Grand Serpent Rising


It's hard to believe it’s been 8 years since Dimmu Borgir’s last album, Eonian. That’s partly because of the alarming acceleration of linear time that we experience with age, and partly because we’re still listening to it regularly. In our mind, it remains fresh, new, and peerless. So impressed were we that, back in 2018, it was one of our albums of the year. Back then, we gushed about “an ornately gothic, macabre collection of morose beauty”, and stated that, “[i]f this is what Dimmu Borgir can do after eight years off, then we’ll happily wait another eight for the follow-up". We’re not claiming any preternatural prescience but if Shagrath & Co., are going to deliver albums of Eonian’s quality in octennial measures, they’ll be worth the wait.
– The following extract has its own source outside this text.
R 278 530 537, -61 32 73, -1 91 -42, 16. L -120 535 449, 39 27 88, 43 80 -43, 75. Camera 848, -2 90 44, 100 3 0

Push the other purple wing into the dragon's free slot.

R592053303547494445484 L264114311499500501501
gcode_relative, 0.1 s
Which brings us nicely to their latest offering: Grand Serpent Rising. Firmly fixed as our number one black metal act, there are butterflies in our stomach and a fluttering of our heart as we press play on the new album. Like any new release from a favourite author or film director, we just don’t want to be disappointed. Hopes and expectations need to be managed.
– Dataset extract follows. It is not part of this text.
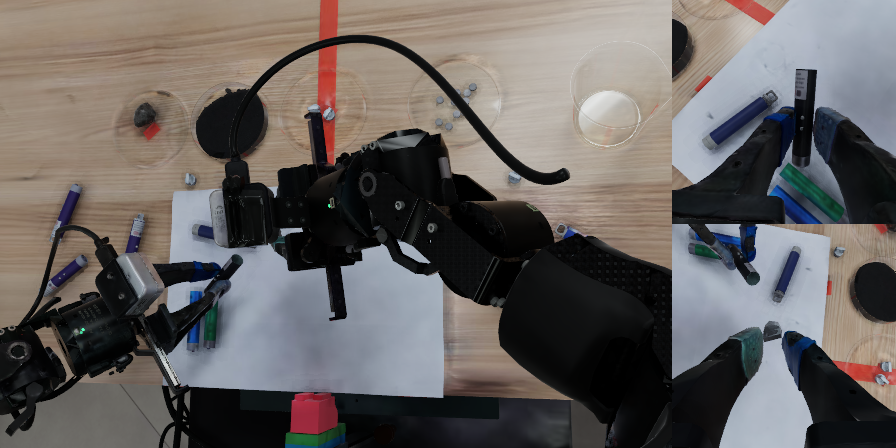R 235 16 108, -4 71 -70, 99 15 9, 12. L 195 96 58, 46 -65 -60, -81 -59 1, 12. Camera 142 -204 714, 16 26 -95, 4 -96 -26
The opening track, ‘Tridentium’, kicks things off with a slow build, ticking all the boxes we’ve come to expect from Dimmu Borgir, and any pre-listen nerves are settled. ‘Ascent’ is a fierce shred and harks back to their older “pure” black metal days. It soon becomes clear that Grand Serpent Rising is a reaction of sorts to Eonian, which caused discord amongst the black metal community and accusations of selling out. The choral and orchestral elements, though still present, are low in the mix and no longer drive the songwriting.

The mix itself is questionable. While it may receive merit from black metal purists for its intensity, it loses clarity too often. Aspects of the music are buried beneath a mélange of sound. Again, this is something that will be familiar to old-school black metal fans but, given the crispness of the recording and the time invested, it seems wasteful.

Where Eonian felt like a leap forward for Dimmu Borgir, Grand Serpent Rising feels like a step backwards. We can’t shake the feeling that the band have paid too much heed to the unrest among their older fanbase and that a bit more courage in their creativity would have improved things. Instead, we have a retrograde album and a hope that, in 8 years' time, we’ll hear something a bit more progressive from them.